The following command then creates the test signal in WAV format:
testgen mls.txt mls.wav 96000 16
The next (and most difficult) step is to actually perform the measurement. Here, I used a Behringer ECM8000 microphone temporarily turned into an ear bud (that also has a useful side effect of blocking the loud test signals), but this method has poor and inconsistent frequency response in the treble range, and is not really suitable for any serious measurements above a couple kHz. The ECM8000 is rather noisy as well. The microphone is connected to a DIY pre-amplifier and 24V phantom power supply, and finally to the line input of the same sound card that was used for playback as well.
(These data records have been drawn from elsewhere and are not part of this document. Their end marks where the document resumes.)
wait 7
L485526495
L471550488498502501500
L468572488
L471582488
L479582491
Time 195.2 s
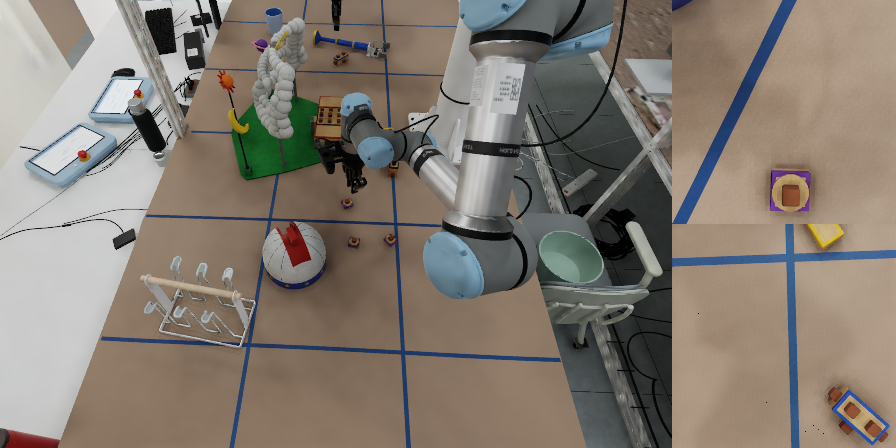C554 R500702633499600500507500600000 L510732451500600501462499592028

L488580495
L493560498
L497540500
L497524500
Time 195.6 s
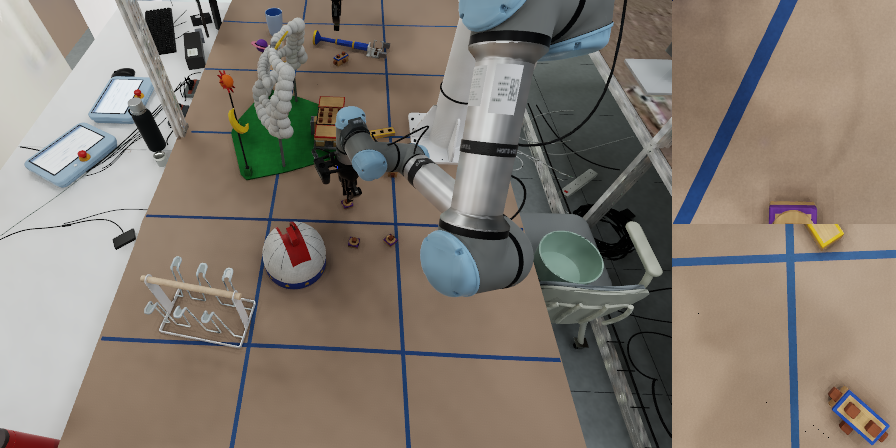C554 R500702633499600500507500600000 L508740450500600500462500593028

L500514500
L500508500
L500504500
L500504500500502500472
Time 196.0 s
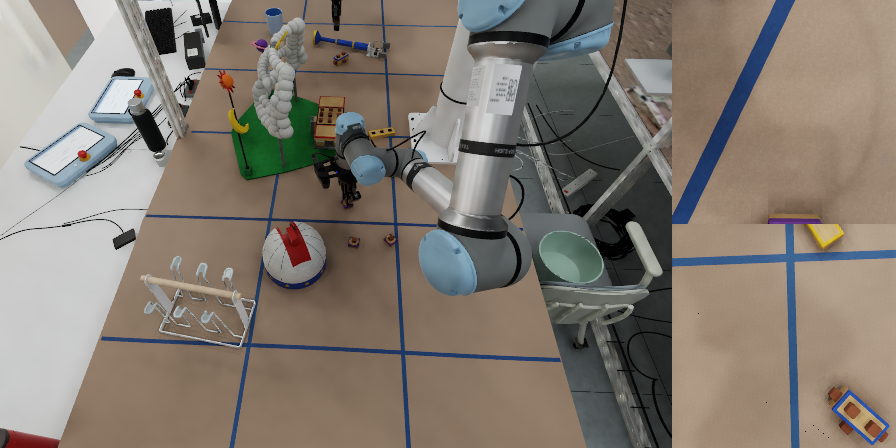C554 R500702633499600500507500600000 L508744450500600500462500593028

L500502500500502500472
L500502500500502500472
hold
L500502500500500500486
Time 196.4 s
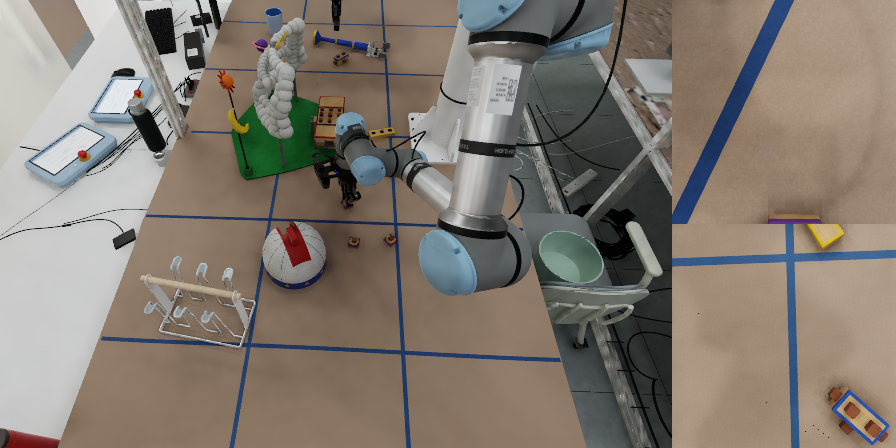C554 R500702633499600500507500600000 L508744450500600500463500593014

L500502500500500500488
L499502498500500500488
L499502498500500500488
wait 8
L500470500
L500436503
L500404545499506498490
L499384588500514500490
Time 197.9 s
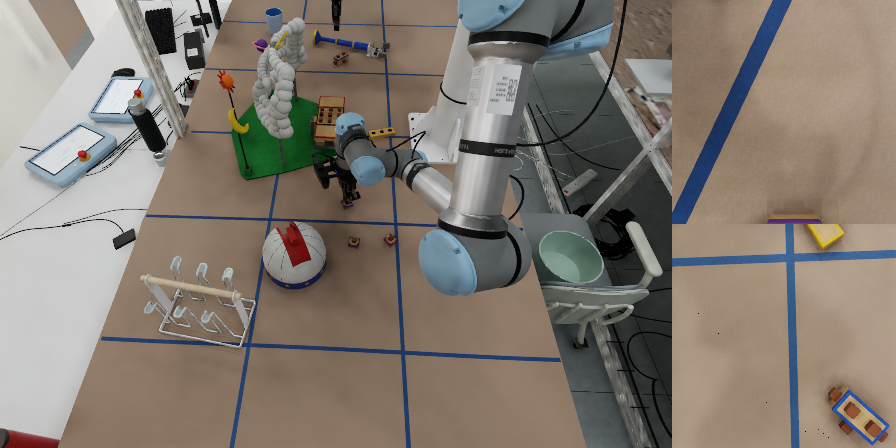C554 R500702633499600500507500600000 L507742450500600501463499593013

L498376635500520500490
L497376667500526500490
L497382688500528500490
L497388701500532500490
If the DAC and ADC were not on the same device, then further measurements (using a constant frequency tone and the 'sinetest' utility) would be needed for correcting the clock frequency mismatch.
Once the recording is done, the impulse response(s) can be extracted from the MLS with
convolve mls.wav ir.wav 10010000000000000000 -inv=1
The sample rate correction factor measured with 'sinetest' could be added with the -m parameter if it was necessary, but with a complex test file containing multiple signals it is better to resample and synchronize it with 'resample'. Since the ADC and DAC shared the same clock here, no correction was needed.
The impulse response file is then edited as described above to remove the unneeded parts.